Introducing new features (can't speak for Mir 2, but Mir 3 has had significant development work) some of those from M3 are:
- Rebalancing the whole game
- Introducing catch up mechanics
- A third wall that isn't won via PvP
- A daily private hunting area for groups or guilds (think diablo rift style, you create it and join as a group, mobs spawn once and only once, when you leave its gone)
- Redoing weapon refines entirely
- Adding gem/socket systems
- Adding secondary stat systems
- Contribution Points system for mentoring
- Reforging systems
- A personal favourite, Fishing
- A secondary skills/spells system based on scaling monsters
- Events and holiday celebrations
- 1v1 arena system with rankings and rewards
- A daily PvP battle system, its like there is a convoy of goods being transported from one city to another, you can join the defending or attacking team, if there is an imbalance in numbers it adds NPCs to the battle, there are rewards for either capturing or defending.
- Mini Games (a lot more than what we ever saw on Euro), theres one that's like some wishing well that gives a random daily buff and another that looks interesting that translates roughly to the room of 25 trials.
- Gongji Temple - Seems like a 6v6 battleground or something similar, never been able to get much solid info
- Crafting System (was briefly in Euro maybe, was something I tested on GSP)
- Premium Dungeons (not sure on this, never been)

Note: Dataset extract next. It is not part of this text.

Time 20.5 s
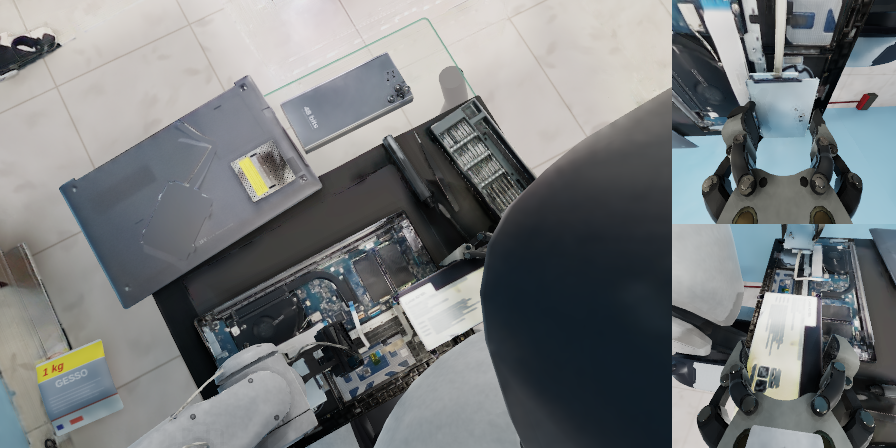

- A map where depending on if its day or night mobs get buffed with a number of random affixes, quests linked to killing these
Mir Chronicles i'm sure a lot would say was a success, it lasted for years and even tho everyone wants to be with Jamie including me because Jamie constructs a server EXACTLY like we want BUT at least MC can say they lasted for longer than this mad scientist.
I only had a very brief experience with Chronicles at the very start, so I can't really say much.
You do seem to have a more personal issue with Jamie/the server, you come across incredibly negative with little to no constructive reasoning. While I don't agree with everything, I can see that he is trying and it isn't an easy job pleasing an angry mob.
Ok well probably the original was a lot more fun and balanced and keep with it's original pace I'm sure it was a decent experience, in ur opinion what did Zircon do wrong in comparison?
The areas that I've already discussed are mostly publically available here.
Biggest things are balance and scaling. Some things too low, some things too high, but it is being worked on and I'm positive that if we all come together we can work towards a great server.
Other things are fairly minor in comparison, the overall risk/reward of the game doesn't exist here, no chance to break anything, no chance to lose anything. It has wider reaching consequences for economy and longevity as well as character progression. Again I think it is something that can be resolved.
The current levels are a minor concern, but nothing that can't be fixed, if we look at this for the long run of being level 100+ then 0-70 isn't really an issue and can be worked to be more balanced. If we look further ahead with a lot more Korean content on the horizon and say look to level 120+ then all of what has been done to now could be considered meaningless in the long run and work out the balance for the future.
SW just doesn't feel Mir 3 at all, as a long time wall holder from Euro I would say the original system worked pretty well. It wasn't easy to defend at all, it relied heavily on timings and alliances. If DA didn't have Apex we would have lost SW, likewise if they didn't have DA they would have lost DMW. Towards the end when the other guilds started working together and people had caught up (DA and Apex had an early lead in bosses and items, mainly because a lot of us had played the Korean beta and knew what we were doing), the wars were incredibly close. The ballista and catapults, doors etc actually made for fun battles and drained guild funds really heavily.